Increasing environmental and social resilience based on forest cover and water

Published: 30 April 2019
Last edited: 30 April 2019

After analysing vulnerabilities and adaptation establishing priorities, the ejido La Azteca and ejido Alpujarras sought to protect the ecosystem services provided by their forests (water capture, biodiversity, soil and fertility structure) aiming to benefit their livelohoods and resilience to climate change.

 

The following EbA measures and actions were implemented to face heavy rains, storms, erosion and to improve ecosystem resilience, soil water retention and water downstream. 

 

1. Protection and restoration of the cloud forest in the Tacaná Volcano Reserve. Specific actions were: 

  • natural regeneration of forest degraded areas
  • reforestation with native species

  • wildfire preventative measures such as firebreaks

  • soil conservation practices
  • surveillance to prevent illegal logging, illegal hunting and extraction of flora and fauna, forest fires, and to detect outbreaks of pests

2. Optimization of agroforestry systems,: 

  • Soil conservation practices (e.g. live fences, terraces and breakwater small natural constructions). Live fences use plant species to divide plots, provide shade and protect againts erosion.
  • introducing forest and fruit species into coffee plantations (shade-grown).

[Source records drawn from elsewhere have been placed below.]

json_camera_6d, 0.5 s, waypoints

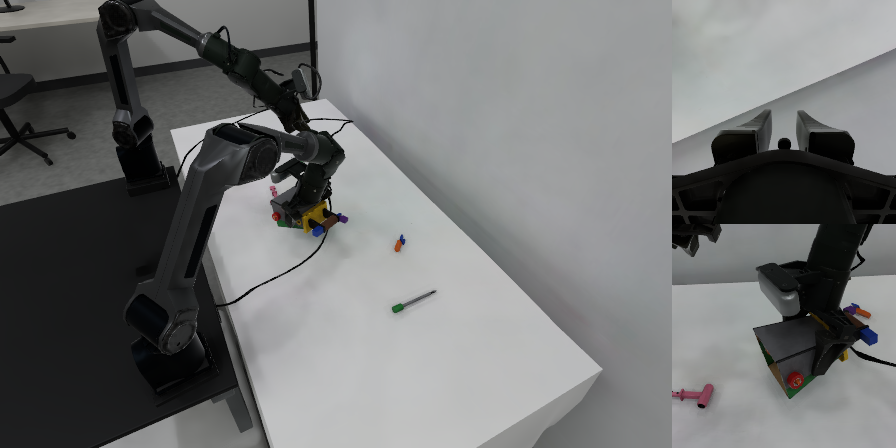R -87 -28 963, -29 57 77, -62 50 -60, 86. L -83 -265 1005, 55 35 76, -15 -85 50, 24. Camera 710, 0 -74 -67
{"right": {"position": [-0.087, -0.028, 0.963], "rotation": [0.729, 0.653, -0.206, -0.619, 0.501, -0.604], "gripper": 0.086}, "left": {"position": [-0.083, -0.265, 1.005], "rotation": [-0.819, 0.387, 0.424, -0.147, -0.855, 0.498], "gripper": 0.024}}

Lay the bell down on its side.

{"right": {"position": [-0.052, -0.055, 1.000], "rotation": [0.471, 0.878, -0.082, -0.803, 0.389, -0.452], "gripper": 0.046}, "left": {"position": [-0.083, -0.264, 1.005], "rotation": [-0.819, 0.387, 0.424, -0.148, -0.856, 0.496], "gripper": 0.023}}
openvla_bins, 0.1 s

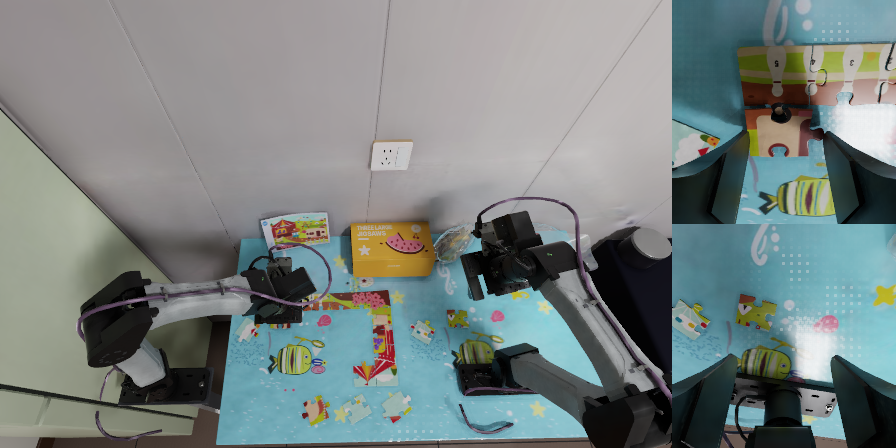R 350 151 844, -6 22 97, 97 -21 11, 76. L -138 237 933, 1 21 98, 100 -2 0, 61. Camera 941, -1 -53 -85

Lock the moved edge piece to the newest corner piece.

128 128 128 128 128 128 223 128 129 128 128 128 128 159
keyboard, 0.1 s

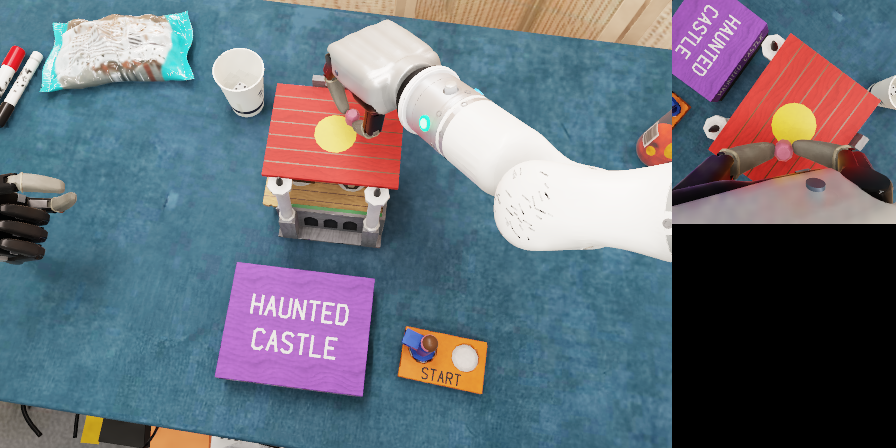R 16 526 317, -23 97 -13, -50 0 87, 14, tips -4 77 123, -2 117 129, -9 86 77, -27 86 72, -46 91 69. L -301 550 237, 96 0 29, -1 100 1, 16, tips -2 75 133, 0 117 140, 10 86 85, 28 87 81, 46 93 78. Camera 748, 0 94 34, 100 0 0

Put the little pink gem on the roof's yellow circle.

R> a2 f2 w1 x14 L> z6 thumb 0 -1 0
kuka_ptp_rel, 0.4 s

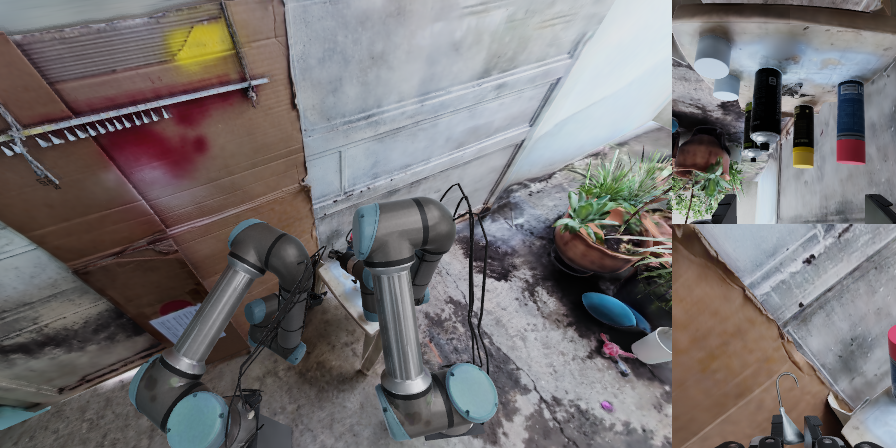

Measures helped to improve and maintain the resilience and integrity of the natural forest.

Classifications

Category
Collection of baseline and monitoring data and knowledge
Communication, outreach and awareness building
Education, training and other capacity development activities
Evaluation, effectiveness measures and learning
Sustainable livelihoods
Scale of implementation
Local
Phase of solution
Implementation
Monitoring
Documentation and dissemination of results

Enabling factors

  • Ejido assemblies, which are important (decision-making) entities of the communities of Chiapas, are key for the implementation, and long-term monitoring and evaluation of EbA measures for climate change adaptation. The Ejido is a land tenure structure in Chiapas, Mexico.
  • The existance of the Payment for Environmental Services scheme which has been operating in Chiapas since 2012, was key to support actions and enable funds for the sustainable management of mountain mesophilic forest and agroforestry systems (~4000 ha).

Lessons learned

The main goal of the solution was to improve the resilience of communities and ecosystems towards climate-related impacts. This was achieved by implementing EbA measures in combination with synergizing measures of community-based adaptation, certain CO2 mitigation strategies (such as Payment of Ecosystem Services for the protection of the forest), and the integrated water management of the Cahoacán river basin (were communities are located).

 

One important lesson is that EbA measures cannot be isolated, but need to be taken at a basin or microbasin scale to impact on water related ecosystem services.